Get_backend() returns undefined even when NCCL is available

Hi,

I’m currently using torchrun to do distributed training.

I use init_process_group() without any parameters in my code since it can automatically pick the backend based on the device type of my current environment: Distributed communication package - torch.distributed — PyTorch 2.7 documentation

My current environment has GPUs and I can see it being properly used with NCCL based on the NCCL logs generated by the NCCL_DEBUG env var.

Problem: However, torch.distributed.get_backend() still returns ‘undefined’ even when the lazy initialization is done and the use of NCCL is so clear in my code. I also tried to manually put the default process group as its input parameter but it still returns the same. It only returns nccl when I explicitly set init_process_group('nccl').

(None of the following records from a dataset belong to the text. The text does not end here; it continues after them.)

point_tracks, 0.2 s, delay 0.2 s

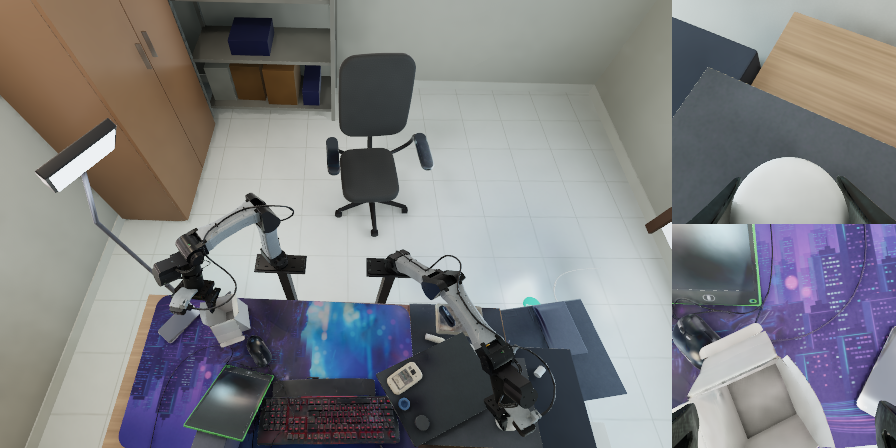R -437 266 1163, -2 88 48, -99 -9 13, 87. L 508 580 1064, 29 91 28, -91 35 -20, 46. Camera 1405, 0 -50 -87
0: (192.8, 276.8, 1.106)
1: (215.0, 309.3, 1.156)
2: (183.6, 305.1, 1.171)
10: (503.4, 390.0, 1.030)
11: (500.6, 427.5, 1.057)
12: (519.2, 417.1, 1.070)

Question: Is this an expected behavior? How can I detect which backend torch is using if I use init_process_group with no parameter?

I guess this is expected as the backend was undefined during the PG creation and I don’t see where it’s being updated (code). CC @kwen2501 in case the backend is supposed to be updated after the init call selects the default one for the corresponding device.

1 Like

Yes, that’s expected – at init, no backend was tied to the Process Group in your case.
The collective works because PyTorch will try to find a backend for the device identified by your tensor.
The no-parameter init is more for a case where your program need to perform collectives on multiple device types, e.g. “cuda” and “cpu”. Thus, when get_backend() is queried, it does not know one because it is “floating”.

3 Likes

Thanks for the explanation, @kwen2501 and @ptrblck!